How about you? I’d be interested to learn how your beliefs have developed over time and what inspired you to modify them.

Comments

  1. One of my earliest memories of Church was attending Primary (back when Primary included Sacrament) and taking in the lesson that our bodies now are just like our spirits in the pre-existence. I took this as a way to tamp down any times I had feelings wishing I was a girl, that I could just be like the women I so admired.
    Though I had parents who were pretty good at complaining against teachings that they disagreed with (Saturday’s Warrior comes to mind) and my mother was strong in the feminism of her youth, and concept of gender being wrong was simply not in anyone’s mind but mine.
    What broke it was spending time trying to find understanding from the experiences of LGBTQ+ people. The subsequent wrestling with God, on a question I’d never really asked before, was a turning point in my life.

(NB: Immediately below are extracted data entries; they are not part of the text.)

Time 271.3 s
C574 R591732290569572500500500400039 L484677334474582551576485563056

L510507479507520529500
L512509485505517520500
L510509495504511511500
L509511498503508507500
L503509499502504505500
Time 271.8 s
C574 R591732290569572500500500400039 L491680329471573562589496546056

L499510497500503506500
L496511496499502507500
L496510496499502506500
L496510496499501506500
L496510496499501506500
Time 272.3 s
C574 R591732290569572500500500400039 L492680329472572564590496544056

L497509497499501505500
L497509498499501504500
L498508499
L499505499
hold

  2. I had all sorts of weird beliefs as a kid, often derived from me trying to square a rather fundamentalist scriptural hermeneutic with observed reality — including the little I knew of science. For instance, since I knew continental drift happened over thousands of years, I hypothesized that humans got from Adam-ondi-Ahman (Missouri) to the Fertile Crescent via Noah’s ark: the Mississippi had a disastrous flood, the ark was swept to sea, it looked as if the whole world was flooded, and then they arrived in what appeared to be an entirely new land.

  3. (Correction: millions of years! So Pangaea was nowhere in human history.)

  4. Kristine says:

    TK–the first theological crisis I remember had to do with the same sort of reconciliation effort. I was 5, and our Family Home Evening lesson had (inexplicably! who tells 5-year-olds this stuff?) included a quotation from Brigham Young about how resurrection would proceed, with patriarchs calling their families forth from their graves. I became extremely worried about what would happen to people who were eaten by lions, which led to nightmarish visions of body parts rising up out of the savannah…

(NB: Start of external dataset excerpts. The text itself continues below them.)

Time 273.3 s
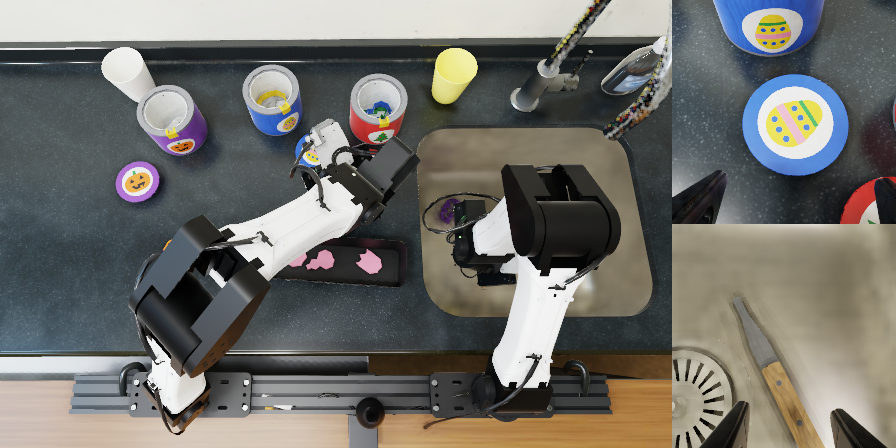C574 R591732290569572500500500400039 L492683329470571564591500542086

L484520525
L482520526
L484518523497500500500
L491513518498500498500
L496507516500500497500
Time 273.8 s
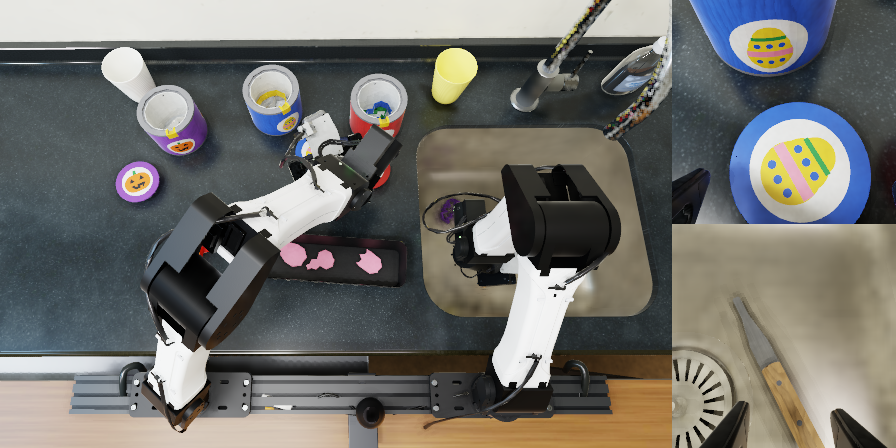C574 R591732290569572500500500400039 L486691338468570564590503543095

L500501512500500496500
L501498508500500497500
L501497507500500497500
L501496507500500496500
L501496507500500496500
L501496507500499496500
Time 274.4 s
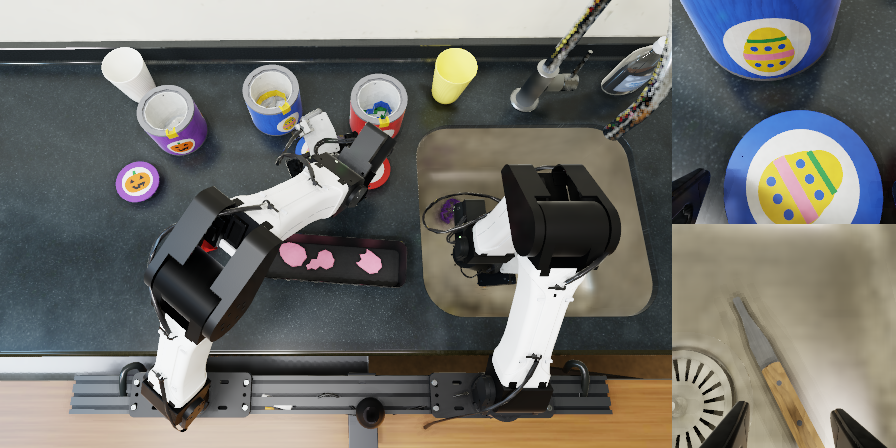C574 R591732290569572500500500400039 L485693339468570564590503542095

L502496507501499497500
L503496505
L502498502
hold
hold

  5. On knowing the future, how can God show people visions of future events, if God doesn’t see the future? In D&C 38, Jesus says that all things are present before his eyes. I assume “all things” includes both past and future. Truth is knowledge of things as they were, as they are, and as they are to come (D&C 93). If God is a God of truth (which he tells us he is), then he must have knowledge of the future. You don’t really have to rely on your gut on this. Unless you don’t take him at his word, or if you think Joseph Smith made this all up. If that’s the case, then you may as well toss the whole religion basket into the landfill.